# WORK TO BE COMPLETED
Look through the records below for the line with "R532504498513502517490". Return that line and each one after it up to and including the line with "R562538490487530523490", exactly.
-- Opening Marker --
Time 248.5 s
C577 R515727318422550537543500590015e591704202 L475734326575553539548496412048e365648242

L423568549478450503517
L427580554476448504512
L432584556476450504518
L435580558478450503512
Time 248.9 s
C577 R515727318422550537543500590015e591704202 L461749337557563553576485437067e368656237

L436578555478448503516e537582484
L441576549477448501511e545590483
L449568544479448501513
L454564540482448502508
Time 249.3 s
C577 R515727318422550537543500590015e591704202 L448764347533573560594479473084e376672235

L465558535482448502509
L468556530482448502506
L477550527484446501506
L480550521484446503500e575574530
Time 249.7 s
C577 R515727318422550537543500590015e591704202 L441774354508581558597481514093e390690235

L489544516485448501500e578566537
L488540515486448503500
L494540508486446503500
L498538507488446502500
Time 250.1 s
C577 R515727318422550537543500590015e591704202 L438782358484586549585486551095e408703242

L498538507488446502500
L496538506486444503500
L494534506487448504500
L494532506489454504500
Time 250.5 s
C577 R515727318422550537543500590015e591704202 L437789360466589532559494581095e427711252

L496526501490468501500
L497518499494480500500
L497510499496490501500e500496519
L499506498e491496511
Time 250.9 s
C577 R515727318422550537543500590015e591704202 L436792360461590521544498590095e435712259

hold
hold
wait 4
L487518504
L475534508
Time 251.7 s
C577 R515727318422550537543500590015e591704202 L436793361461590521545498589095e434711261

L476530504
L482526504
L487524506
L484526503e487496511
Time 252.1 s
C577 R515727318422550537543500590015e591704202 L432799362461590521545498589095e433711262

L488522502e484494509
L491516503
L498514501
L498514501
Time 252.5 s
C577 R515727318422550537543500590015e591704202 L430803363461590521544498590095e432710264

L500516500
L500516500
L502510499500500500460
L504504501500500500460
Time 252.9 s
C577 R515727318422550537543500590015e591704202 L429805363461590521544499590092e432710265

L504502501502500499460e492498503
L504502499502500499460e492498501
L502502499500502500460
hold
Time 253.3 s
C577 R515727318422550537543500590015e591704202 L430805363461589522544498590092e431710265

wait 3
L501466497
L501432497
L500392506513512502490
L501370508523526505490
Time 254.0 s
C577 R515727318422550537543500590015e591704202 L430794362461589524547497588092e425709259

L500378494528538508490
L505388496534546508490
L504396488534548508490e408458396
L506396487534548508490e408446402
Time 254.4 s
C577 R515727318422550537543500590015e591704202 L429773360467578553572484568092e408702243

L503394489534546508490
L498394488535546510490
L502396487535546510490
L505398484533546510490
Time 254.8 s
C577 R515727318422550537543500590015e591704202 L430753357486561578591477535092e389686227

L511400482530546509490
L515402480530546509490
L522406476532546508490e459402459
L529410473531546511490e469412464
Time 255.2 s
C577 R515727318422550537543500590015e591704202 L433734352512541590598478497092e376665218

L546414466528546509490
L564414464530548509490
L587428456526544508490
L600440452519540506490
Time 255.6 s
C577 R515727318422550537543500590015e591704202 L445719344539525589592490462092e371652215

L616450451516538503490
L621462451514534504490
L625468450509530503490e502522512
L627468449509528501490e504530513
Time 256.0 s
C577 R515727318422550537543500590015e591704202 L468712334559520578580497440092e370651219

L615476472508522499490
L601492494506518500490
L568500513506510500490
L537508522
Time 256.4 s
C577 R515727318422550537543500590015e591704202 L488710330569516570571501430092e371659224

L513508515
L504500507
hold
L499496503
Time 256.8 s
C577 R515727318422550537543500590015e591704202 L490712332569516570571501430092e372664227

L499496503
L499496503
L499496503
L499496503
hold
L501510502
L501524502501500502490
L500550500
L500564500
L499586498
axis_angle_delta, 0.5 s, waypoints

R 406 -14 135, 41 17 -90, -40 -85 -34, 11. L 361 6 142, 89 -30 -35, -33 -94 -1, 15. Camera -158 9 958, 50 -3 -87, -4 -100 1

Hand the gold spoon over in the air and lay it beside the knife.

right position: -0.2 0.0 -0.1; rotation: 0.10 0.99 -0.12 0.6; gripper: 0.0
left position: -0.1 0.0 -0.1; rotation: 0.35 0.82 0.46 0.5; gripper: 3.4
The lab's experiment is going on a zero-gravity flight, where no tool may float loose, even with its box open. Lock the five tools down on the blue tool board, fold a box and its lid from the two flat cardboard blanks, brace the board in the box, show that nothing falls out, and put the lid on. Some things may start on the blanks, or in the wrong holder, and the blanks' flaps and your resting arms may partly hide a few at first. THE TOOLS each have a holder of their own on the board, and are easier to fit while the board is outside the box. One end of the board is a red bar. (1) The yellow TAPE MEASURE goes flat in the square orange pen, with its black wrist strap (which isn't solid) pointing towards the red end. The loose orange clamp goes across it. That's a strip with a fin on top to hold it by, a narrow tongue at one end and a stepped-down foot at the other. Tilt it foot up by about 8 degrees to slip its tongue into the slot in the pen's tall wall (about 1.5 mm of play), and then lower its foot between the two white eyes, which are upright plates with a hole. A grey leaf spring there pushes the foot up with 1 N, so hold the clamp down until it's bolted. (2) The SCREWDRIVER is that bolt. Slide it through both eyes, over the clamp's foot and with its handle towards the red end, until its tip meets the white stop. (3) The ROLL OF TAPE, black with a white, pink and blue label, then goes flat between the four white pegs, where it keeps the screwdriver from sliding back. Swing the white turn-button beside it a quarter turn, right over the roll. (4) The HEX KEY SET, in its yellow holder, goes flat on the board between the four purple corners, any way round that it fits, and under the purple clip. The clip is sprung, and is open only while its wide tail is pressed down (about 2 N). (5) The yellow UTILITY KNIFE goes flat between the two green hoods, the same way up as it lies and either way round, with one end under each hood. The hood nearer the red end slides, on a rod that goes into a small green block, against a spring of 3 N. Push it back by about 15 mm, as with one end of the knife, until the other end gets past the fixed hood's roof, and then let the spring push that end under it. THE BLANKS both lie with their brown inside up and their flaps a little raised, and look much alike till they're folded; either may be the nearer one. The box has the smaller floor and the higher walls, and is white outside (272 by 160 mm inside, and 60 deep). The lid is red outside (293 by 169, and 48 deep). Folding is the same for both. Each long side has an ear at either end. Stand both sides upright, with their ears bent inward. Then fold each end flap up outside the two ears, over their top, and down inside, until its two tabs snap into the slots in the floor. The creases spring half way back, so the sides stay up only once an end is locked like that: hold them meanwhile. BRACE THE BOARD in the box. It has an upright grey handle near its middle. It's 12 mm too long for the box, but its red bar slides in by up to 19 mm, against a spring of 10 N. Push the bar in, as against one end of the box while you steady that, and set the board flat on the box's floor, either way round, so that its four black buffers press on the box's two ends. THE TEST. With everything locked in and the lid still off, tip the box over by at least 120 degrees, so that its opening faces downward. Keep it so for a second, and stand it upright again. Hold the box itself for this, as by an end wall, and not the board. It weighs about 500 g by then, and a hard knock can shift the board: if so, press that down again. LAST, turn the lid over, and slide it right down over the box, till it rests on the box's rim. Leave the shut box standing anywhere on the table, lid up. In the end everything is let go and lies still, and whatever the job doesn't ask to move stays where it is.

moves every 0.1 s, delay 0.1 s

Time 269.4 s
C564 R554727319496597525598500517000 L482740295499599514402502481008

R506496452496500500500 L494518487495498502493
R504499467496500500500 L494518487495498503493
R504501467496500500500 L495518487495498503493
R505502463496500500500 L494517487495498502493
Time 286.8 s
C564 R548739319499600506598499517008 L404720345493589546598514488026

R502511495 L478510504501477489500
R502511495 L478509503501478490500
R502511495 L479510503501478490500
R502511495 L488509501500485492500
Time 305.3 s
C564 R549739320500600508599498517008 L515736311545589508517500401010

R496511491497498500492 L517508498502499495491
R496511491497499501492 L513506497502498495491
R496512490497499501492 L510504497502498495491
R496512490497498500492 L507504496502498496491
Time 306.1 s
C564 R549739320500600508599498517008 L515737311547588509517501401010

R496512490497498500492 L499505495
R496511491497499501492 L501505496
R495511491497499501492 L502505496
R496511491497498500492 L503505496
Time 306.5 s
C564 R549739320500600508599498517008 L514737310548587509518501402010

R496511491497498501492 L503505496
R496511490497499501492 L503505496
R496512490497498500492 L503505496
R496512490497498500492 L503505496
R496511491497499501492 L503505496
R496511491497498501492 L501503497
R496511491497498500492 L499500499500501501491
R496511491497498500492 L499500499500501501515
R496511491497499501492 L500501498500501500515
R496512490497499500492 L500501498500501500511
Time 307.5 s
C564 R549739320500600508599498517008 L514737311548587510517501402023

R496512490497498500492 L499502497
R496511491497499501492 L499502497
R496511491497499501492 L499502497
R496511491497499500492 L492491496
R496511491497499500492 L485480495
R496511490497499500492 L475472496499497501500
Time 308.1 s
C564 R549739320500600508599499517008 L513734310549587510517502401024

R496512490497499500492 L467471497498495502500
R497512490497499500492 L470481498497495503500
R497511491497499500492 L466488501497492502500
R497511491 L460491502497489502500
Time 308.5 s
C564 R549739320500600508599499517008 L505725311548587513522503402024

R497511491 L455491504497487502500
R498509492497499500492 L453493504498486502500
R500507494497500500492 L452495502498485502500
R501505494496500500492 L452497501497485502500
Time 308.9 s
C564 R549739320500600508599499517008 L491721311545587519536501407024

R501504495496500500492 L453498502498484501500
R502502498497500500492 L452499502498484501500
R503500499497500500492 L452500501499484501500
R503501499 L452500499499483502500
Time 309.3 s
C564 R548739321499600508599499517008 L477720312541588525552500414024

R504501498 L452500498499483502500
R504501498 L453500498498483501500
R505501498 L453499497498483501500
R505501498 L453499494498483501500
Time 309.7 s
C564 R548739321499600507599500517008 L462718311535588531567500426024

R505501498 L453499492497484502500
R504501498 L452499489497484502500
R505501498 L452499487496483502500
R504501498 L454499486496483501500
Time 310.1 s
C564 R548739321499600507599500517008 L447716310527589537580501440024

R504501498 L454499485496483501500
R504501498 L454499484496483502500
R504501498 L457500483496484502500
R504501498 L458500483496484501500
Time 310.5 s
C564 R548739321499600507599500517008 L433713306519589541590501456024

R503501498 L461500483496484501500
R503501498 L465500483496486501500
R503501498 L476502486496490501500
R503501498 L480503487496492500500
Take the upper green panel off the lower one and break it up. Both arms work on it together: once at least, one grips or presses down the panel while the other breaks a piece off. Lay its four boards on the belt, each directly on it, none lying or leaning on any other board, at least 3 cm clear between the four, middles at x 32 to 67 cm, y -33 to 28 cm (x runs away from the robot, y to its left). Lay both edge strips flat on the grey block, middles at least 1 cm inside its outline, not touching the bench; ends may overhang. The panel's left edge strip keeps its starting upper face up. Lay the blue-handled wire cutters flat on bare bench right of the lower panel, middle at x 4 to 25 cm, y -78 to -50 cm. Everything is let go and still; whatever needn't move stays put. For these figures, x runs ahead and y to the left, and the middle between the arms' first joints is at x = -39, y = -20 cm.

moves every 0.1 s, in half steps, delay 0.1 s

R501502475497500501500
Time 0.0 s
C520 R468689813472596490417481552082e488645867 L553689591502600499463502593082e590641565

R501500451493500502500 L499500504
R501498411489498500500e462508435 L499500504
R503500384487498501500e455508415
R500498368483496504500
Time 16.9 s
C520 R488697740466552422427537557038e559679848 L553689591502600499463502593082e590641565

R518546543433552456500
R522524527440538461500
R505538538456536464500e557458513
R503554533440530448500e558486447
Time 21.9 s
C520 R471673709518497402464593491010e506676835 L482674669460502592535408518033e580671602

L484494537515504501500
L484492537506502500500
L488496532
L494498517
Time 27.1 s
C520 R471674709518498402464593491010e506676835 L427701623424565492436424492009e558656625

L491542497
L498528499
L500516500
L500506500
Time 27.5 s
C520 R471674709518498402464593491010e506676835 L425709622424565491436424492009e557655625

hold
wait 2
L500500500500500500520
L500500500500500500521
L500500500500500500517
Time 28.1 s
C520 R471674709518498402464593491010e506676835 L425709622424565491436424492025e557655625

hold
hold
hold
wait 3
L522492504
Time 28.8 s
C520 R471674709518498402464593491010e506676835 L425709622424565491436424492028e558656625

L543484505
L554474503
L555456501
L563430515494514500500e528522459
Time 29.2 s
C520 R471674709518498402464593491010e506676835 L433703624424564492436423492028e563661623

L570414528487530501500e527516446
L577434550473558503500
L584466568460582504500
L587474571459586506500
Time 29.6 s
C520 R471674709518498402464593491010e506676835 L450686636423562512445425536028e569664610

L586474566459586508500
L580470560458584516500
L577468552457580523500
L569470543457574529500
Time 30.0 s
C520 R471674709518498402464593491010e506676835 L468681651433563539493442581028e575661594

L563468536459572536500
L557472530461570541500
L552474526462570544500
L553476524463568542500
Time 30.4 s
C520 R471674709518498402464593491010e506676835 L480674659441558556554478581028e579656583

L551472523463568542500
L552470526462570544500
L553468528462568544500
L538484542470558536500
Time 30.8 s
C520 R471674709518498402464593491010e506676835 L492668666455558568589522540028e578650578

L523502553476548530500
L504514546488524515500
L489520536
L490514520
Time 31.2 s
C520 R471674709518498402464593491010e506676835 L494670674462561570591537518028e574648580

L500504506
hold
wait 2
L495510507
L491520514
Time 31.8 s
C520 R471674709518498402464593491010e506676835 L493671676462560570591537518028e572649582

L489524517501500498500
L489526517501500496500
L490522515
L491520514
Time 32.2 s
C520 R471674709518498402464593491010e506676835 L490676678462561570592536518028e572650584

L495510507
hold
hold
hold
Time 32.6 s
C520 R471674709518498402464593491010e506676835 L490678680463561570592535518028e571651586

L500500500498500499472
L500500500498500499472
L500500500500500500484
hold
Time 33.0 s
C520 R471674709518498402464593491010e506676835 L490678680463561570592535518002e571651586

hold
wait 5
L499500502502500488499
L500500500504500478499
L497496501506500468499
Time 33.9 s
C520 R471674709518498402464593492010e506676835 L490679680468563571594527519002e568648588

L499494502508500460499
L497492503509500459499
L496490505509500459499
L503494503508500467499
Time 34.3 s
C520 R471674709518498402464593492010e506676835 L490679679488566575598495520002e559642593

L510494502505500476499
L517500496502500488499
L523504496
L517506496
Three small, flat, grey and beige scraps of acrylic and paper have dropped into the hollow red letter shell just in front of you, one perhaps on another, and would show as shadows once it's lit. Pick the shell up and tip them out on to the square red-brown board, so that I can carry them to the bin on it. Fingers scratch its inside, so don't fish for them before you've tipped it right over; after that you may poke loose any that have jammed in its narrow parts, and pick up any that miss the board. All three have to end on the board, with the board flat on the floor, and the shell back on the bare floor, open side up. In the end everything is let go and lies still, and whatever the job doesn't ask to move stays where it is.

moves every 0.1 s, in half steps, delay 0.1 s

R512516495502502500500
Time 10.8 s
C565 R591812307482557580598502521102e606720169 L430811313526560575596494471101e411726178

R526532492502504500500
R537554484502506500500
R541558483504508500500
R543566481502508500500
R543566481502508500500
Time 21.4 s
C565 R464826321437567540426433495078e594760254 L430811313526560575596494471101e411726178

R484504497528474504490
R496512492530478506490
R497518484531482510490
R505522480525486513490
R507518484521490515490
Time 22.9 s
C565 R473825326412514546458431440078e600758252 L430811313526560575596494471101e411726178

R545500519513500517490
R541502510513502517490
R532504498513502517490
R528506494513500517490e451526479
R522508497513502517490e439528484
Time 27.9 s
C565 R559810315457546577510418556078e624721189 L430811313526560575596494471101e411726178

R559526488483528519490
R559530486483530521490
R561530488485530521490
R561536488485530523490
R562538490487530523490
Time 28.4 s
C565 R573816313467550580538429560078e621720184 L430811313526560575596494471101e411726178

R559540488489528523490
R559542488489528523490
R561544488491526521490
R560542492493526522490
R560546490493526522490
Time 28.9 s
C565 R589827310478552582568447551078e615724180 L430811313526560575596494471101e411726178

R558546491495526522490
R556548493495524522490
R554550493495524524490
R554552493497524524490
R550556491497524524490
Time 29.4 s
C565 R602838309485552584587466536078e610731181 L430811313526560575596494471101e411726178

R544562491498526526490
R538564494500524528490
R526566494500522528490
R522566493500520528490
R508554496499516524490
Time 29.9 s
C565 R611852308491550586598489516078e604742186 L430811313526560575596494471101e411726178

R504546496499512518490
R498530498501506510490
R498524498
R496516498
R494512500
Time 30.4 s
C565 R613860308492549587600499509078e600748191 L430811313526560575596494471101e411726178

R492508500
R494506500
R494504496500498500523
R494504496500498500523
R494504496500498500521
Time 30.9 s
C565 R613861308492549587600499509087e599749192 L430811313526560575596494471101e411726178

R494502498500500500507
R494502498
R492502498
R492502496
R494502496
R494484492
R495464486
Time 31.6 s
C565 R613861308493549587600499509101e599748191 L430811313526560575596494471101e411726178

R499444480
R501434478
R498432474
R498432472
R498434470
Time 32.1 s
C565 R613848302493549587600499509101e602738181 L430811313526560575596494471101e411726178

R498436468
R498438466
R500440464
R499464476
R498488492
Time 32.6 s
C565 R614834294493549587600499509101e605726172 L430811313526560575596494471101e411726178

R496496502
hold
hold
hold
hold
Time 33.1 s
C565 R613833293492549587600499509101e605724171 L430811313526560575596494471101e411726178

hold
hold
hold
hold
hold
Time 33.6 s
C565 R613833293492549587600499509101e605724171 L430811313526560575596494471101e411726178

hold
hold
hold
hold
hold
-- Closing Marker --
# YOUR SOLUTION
R532504498513502517490
R528506494513500517490e451526479
R522508497513502517490e439528484
Time 27.9 s
C565 R559810315457546577510418556078e624721189 L430811313526560575596494471101e411726178

R559526488483528519490
R559530486483530521490
R561530488485530521490
R561536488485530523490
R562538490487530523490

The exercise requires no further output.